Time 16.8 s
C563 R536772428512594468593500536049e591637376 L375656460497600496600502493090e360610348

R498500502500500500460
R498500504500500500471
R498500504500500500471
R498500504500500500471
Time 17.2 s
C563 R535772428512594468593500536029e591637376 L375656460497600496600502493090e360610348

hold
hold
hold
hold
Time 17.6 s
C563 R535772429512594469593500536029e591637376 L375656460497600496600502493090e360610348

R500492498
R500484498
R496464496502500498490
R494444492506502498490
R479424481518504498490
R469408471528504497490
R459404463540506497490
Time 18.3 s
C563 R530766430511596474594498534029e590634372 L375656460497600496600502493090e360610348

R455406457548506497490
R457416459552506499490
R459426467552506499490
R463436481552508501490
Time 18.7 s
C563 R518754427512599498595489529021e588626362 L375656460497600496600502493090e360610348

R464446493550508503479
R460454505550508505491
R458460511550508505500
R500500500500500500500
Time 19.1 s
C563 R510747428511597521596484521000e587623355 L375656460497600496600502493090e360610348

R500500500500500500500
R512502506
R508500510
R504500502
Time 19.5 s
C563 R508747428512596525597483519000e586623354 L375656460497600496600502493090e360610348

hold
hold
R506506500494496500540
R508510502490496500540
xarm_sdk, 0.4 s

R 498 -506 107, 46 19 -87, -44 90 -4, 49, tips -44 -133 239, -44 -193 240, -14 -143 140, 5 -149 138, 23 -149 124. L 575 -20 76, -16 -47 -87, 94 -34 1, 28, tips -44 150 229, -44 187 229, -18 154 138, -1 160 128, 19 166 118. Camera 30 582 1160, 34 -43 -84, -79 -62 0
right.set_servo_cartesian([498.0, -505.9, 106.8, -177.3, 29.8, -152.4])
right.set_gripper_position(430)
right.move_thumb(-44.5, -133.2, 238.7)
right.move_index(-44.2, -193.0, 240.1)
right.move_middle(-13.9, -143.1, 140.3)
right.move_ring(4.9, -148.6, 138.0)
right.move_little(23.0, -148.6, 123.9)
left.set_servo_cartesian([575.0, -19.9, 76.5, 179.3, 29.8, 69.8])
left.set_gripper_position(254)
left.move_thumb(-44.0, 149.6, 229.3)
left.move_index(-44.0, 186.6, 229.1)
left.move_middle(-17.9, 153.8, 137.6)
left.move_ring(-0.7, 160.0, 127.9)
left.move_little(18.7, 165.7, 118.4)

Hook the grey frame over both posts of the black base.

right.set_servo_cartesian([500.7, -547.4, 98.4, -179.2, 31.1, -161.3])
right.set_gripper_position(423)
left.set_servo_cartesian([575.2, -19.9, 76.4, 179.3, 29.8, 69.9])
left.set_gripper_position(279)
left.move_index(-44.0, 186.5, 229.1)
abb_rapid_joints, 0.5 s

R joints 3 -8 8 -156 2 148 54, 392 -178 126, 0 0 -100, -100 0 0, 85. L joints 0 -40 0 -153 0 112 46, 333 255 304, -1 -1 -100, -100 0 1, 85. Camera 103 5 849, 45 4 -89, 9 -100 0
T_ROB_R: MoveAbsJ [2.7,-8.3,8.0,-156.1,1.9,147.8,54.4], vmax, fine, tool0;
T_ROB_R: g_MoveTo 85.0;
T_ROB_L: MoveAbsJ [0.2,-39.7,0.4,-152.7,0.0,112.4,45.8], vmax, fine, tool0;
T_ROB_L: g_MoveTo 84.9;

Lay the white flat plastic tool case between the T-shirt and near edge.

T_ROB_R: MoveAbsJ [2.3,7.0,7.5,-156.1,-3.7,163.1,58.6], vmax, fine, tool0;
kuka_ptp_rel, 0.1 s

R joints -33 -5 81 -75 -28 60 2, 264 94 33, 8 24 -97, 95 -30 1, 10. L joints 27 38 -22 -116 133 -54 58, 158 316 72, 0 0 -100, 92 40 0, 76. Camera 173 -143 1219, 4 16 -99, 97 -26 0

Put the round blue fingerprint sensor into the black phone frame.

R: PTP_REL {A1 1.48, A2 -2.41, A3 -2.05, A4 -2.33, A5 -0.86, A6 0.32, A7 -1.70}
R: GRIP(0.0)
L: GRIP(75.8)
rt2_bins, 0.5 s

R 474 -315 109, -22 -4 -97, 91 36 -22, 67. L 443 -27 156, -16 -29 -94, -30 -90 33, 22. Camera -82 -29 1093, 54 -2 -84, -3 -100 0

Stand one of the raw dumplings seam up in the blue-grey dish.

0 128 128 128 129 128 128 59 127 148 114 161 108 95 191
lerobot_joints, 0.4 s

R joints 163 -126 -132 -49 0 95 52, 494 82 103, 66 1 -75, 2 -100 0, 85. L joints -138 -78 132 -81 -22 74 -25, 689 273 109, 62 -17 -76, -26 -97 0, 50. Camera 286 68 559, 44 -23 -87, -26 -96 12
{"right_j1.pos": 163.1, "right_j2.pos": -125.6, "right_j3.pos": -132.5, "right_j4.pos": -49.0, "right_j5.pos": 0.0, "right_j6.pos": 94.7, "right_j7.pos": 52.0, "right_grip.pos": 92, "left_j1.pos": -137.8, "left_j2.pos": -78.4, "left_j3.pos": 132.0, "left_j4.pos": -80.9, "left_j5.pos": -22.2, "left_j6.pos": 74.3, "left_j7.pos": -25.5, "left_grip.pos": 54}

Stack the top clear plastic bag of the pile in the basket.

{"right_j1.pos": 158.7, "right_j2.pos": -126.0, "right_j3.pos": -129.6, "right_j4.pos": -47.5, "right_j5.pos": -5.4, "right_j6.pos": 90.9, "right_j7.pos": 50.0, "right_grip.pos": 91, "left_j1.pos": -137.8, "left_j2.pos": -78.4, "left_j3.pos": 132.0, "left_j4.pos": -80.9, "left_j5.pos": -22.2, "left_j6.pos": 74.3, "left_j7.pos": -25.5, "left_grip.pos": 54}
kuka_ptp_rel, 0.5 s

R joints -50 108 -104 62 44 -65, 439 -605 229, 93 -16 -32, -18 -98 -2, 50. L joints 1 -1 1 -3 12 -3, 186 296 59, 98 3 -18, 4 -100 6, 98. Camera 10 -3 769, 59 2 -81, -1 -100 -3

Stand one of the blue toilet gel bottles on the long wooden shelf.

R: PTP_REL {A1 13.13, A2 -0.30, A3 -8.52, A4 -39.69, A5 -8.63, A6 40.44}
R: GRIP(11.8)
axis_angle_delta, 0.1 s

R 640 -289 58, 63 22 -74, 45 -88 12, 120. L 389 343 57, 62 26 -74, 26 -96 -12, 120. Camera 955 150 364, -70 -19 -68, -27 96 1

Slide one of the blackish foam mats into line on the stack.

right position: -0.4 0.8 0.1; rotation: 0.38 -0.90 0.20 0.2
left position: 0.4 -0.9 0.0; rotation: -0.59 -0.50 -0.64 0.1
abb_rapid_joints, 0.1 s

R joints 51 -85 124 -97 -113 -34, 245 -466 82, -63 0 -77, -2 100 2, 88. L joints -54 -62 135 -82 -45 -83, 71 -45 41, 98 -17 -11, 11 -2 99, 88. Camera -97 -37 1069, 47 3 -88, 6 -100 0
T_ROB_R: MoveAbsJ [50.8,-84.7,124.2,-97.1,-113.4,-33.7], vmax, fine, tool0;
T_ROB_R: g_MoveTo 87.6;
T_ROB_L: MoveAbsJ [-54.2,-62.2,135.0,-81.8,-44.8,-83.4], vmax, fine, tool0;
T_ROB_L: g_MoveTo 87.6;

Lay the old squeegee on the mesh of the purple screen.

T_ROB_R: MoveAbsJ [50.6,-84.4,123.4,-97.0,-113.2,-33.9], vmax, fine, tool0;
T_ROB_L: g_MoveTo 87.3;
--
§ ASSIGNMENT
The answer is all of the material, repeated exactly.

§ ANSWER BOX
Time 16.8 s
C563 R536772428512594468593500536049e591637376 L375656460497600496600502493090e360610348

R498500502500500500460
R498500504500500500471
R498500504500500500471
R498500504500500500471
Time 17.2 s
C563 R535772428512594468593500536029e591637376 L375656460497600496600502493090e360610348

hold
hold
hold
hold
Time 17.6 s
C563 R535772429512594469593500536029e591637376 L375656460497600496600502493090e360610348

R500492498
R500484498
R496464496502500498490
R494444492506502498490
R479424481518504498490
R469408471528504497490
R459404463540506497490
Time 18.3 s
C563 R530766430511596474594498534029e590634372 L375656460497600496600502493090e360610348

R455406457548506497490
R457416459552506499490
R459426467552506499490
R463436481552508501490
Time 18.7 s
C563 R518754427512599498595489529021e588626362 L375656460497600496600502493090e360610348

R464446493550508503479
R460454505550508505491
R458460511550508505500
R500500500500500500500
Time 19.1 s
C563 R510747428511597521596484521000e587623355 L375656460497600496600502493090e360610348

R500500500500500500500
R512502506
R508500510
R504500502
Time 19.5 s
C563 R508747428512596525597483519000e586623354 L375656460497600496600502493090e360610348

hold
hold
R506506500494496500540
R508510502490496500540
xarm_sdk, 0.4 s

R 498 -506 107, 46 19 -87, -44 90 -4, 49, tips -44 -133 239, -44 -193 240, -14 -143 140, 5 -149 138, 23 -149 124. L 575 -20 76, -16 -47 -87, 94 -34 1, 28, tips -44 150 229, -44 187 229, -18 154 138, -1 160 128, 19 166 118. Camera 30 582 1160, 34 -43 -84, -79 -62 0
right.set_servo_cartesian([498.0, -505.9, 106.8, -177.3, 29.8, -152.4])
right.set_gripper_position(430)
right.move_thumb(-44.5, -133.2, 238.7)
right.move_index(-44.2, -193.0, 240.1)
right.move_middle(-13.9, -143.1, 140.3)
right.move_ring(4.9, -148.6, 138.0)
right.move_little(23.0, -148.6, 123.9)
left.set_servo_cartesian([575.0, -19.9, 76.5, 179.3, 29.8, 69.8])
left.set_gripper_position(254)
left.move_thumb(-44.0, 149.6, 229.3)
left.move_index(-44.0, 186.6, 229.1)
left.move_middle(-17.9, 153.8, 137.6)
left.move_ring(-0.7, 160.0, 127.9)
left.move_little(18.7, 165.7, 118.4)

Hook the grey frame over both posts of the black base.

right.set_servo_cartesian([500.7, -547.4, 98.4, -179.2, 31.1, -161.3])
right.set_gripper_position(423)
left.set_servo_cartesian([575.2, -19.9, 76.4, 179.3, 29.8, 69.9])
left.set_gripper_position(279)
left.move_index(-44.0, 186.5, 229.1)
abb_rapid_joints, 0.5 s

R joints 3 -8 8 -156 2 148 54, 392 -178 126, 0 0 -100, -100 0 0, 85. L joints 0 -40 0 -153 0 112 46, 333 255 304, -1 -1 -100, -100 0 1, 85. Camera 103 5 849, 45 4 -89, 9 -100 0
T_ROB_R: MoveAbsJ [2.7,-8.3,8.0,-156.1,1.9,147.8,54.4], vmax, fine, tool0;
T_ROB_R: g_MoveTo 85.0;
T_ROB_L: MoveAbsJ [0.2,-39.7,0.4,-152.7,0.0,112.4,45.8], vmax, fine, tool0;
T_ROB_L: g_MoveTo 84.9;

Lay the white flat plastic tool case between the T-shirt and near edge.

T_ROB_R: MoveAbsJ [2.3,7.0,7.5,-156.1,-3.7,163.1,58.6], vmax, fine, tool0;
kuka_ptp_rel, 0.1 s

R joints -33 -5 81 -75 -28 60 2, 264 94 33, 8 24 -97, 95 -30 1, 10. L joints 27 38 -22 -116 133 -54 58, 158 316 72, 0 0 -100, 92 40 0, 76. Camera 173 -143 1219, 4 16 -99, 97 -26 0

Put the round blue fingerprint sensor into the black phone frame.

R: PTP_REL {A1 1.48, A2 -2.41, A3 -2.05, A4 -2.33, A5 -0.86, A6 0.32, A7 -1.70}
R: GRIP(0.0)
L: GRIP(75.8)
rt2_bins, 0.5 s

R 474 -315 109, -22 -4 -97, 91 36 -22, 67. L 443 -27 156, -16 -29 -94, -30 -90 33, 22. Camera -82 -29 1093, 54 -2 -84, -3 -100 0

Stand one of the raw dumplings seam up in the blue-grey dish.

0 128 128 128 129 128 128 59 127 148 114 161 108 95 191
lerobot_joints, 0.4 s

R joints 163 -126 -132 -49 0 95 52, 494 82 103, 66 1 -75, 2 -100 0, 85. L joints -138 -78 132 -81 -22 74 -25, 689 273 109, 62 -17 -76, -26 -97 0, 50. Camera 286 68 559, 44 -23 -87, -26 -96 12
{"right_j1.pos": 163.1, "right_j2.pos": -125.6, "right_j3.pos": -132.5, "right_j4.pos": -49.0, "right_j5.pos": 0.0, "right_j6.pos": 94.7, "right_j7.pos": 52.0, "right_grip.pos": 92, "left_j1.pos": -137.8, "left_j2.pos": -78.4, "left_j3.pos": 132.0, "left_j4.pos": -80.9, "left_j5.pos": -22.2, "left_j6.pos": 74.3, "left_j7.pos": -25.5, "left_grip.pos": 54}

Stack the top clear plastic bag of the pile in the basket.

{"right_j1.pos": 158.7, "right_j2.pos": -126.0, "right_j3.pos": -129.6, "right_j4.pos": -47.5, "right_j5.pos": -5.4, "right_j6.pos": 90.9, "right_j7.pos": 50.0, "right_grip.pos": 91, "left_j1.pos": -137.8, "left_j2.pos": -78.4, "left_j3.pos": 132.0, "left_j4.pos": -80.9, "left_j5.pos": -22.2, "left_j6.pos": 74.3, "left_j7.pos": -25.5, "left_grip.pos": 54}
kuka_ptp_rel, 0.5 s

R joints -50 108 -104 62 44 -65, 439 -605 229, 93 -16 -32, -18 -98 -2, 50. L joints 1 -1 1 -3 12 -3, 186 296 59, 98 3 -18, 4 -100 6, 98. Camera 10 -3 769, 59 2 -81, -1 -100 -3

Stand one of the blue toilet gel bottles on the long wooden shelf.

R: PTP_REL {A1 13.13, A2 -0.30, A3 -8.52, A4 -39.69, A5 -8.63, A6 40.44}
R: GRIP(11.8)
axis_angle_delta, 0.1 s

R 640 -289 58, 63 22 -74, 45 -88 12, 120. L 389 343 57, 62 26 -74, 26 -96 -12, 120. Camera 955 150 364, -70 -19 -68, -27 96 1

Slide one of the blackish foam mats into line on the stack.

right position: -0.4 0.8 0.1; rotation: 0.38 -0.90 0.20 0.2
left position: 0.4 -0.9 0.0; rotation: -0.59 -0.50 -0.64 0.1
abb_rapid_joints, 0.1 s

R joints 51 -85 124 -97 -113 -34, 245 -466 82, -63 0 -77, -2 100 2, 88. L joints -54 -62 135 -82 -45 -83, 71 -45 41, 98 -17 -11, 11 -2 99, 88. Camera -97 -37 1069, 47 3 -88, 6 -100 0
T_ROB_R: MoveAbsJ [50.8,-84.7,124.2,-97.1,-113.4,-33.7], vmax, fine, tool0;
T_ROB_R: g_MoveTo 87.6;
T_ROB_L: MoveAbsJ [-54.2,-62.2,135.0,-81.8,-44.8,-83.4], vmax, fine, tool0;
T_ROB_L: g_MoveTo 87.6;

Lay the old squeegee on the mesh of the purple screen.

T_ROB_R: MoveAbsJ [50.6,-84.4,123.4,-97.0,-113.2,-33.9], vmax, fine, tool0;
T_ROB_L: g_MoveTo 87.3;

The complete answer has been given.